The people that are giving the book bad reviews are just not the entrepreneur type and thats OK. You can tell because of their comments like "it's not realistic". It's very realistic and there are plenty of websites and blogs full of people, right now, making it happen in their life right now and talking freely about it.

Don't buy this book if you don't want to take the time to come up with some of your own ideas about the type of business you would have.
Don't buy the book if you don't believe that is is possible to make more money and work less hours.


This book was the spark I needed to get the flame going!



5 out of 5 stars Challenge Your Assumptions   October 26, 2008
  2 out of 4 found this review helpful

Ask yourself if it is necessary to work forty hours; ask yourself if you should work your whole life to provide for a few lean, relaxing years at the end of it. Timothy Ferriss comes back with some surprising answers in "The 4-Hour Workweek". Take mini-retirements throughout your career, or the fact that 10% of your customers will create 90% of your headaches, so get rid of them! Outsource everything and follow your passions around the globe. He has done it, and in a way that works for Tim Ferriss, and he tells you exactly how he did it. Sure, Mr. Ferriss is young and brash, a 30-year-old with all the answers, and judging by some of the venom in the 1-star reviews, he rubbed a few people the wrong way. But that's fine, if you disagree with Ferriss just continue your forty hours chained to a desk, and those who grasp what Ferriss is telling them will be scuba diving in Tahiti while web sites fill their bank accounts. The beauty of modern technology is that it is smart and barely needs us, and can work basically unsupervised. By synthesizing a way to exploit computers and globalization Timothy Ferriss is a part of the future, and the stalwarts from the past are not going to like it. If you read Thomas Friedman's "The World is Flat", or his new "Hot, Flat, and Crowded" you might begin to see Ferriss as a part of the solution. Tim Ferriss' carbon footprint is probably quite minimal as he uses existing infrastructure to produce his products rather than building factories and warehousing. Now he is living on a beach somewhere in the tropics using no electricity, "off the grid" and being lambasted for it by people living in 5000-square-foot McMansions.

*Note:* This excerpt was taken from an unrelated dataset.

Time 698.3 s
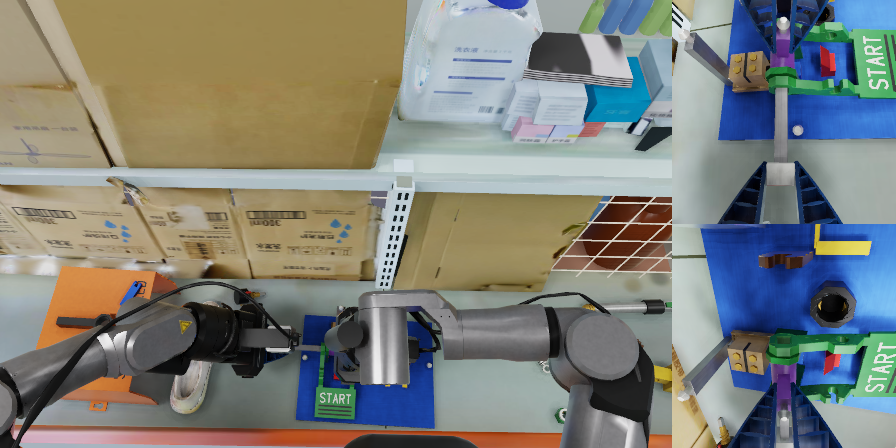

To directly answer some of the outsourcing criticisms: outsourcing your labor to where it is cheaper, "Chindia" as Friedman calls it, is not exporting slave labor. The reason GM sold more cars in China last year than it did in the U.S. is because of the sweatshops that pay $2 a day. That may sound bad, but it's more than double the amount the same young lady could make breaking her back in the fields. Now she can take that money and get an education, feed her family, or join the middle class and buy a GM product. The new middle class of Chindia is the salvation of American manufacturing.

There is no way a book like this could rate 1-star, as it challenges all of the assumptions that make up your life, the use of your time, working through to retirement, and retirement itself, a very important subject for millions of Baby Boomers. Sometimes it hurts to question all of those rules that you have lived your life by, but it is healthy to do so. So read the book, take a couple of its points on board, or dive in and join Ferriss in some exotic locale base jumping off cliffs while the automated market works for you. And remember, all of these current free market experts, the 80-hour-week guys who have been operating without oversight for so long are the same guys who just crashed our economy into a brick wall at 100mph. The 80-hour-week guys got it all wrong, maybe "The 4-Hour Workweek" guy has some better ideas.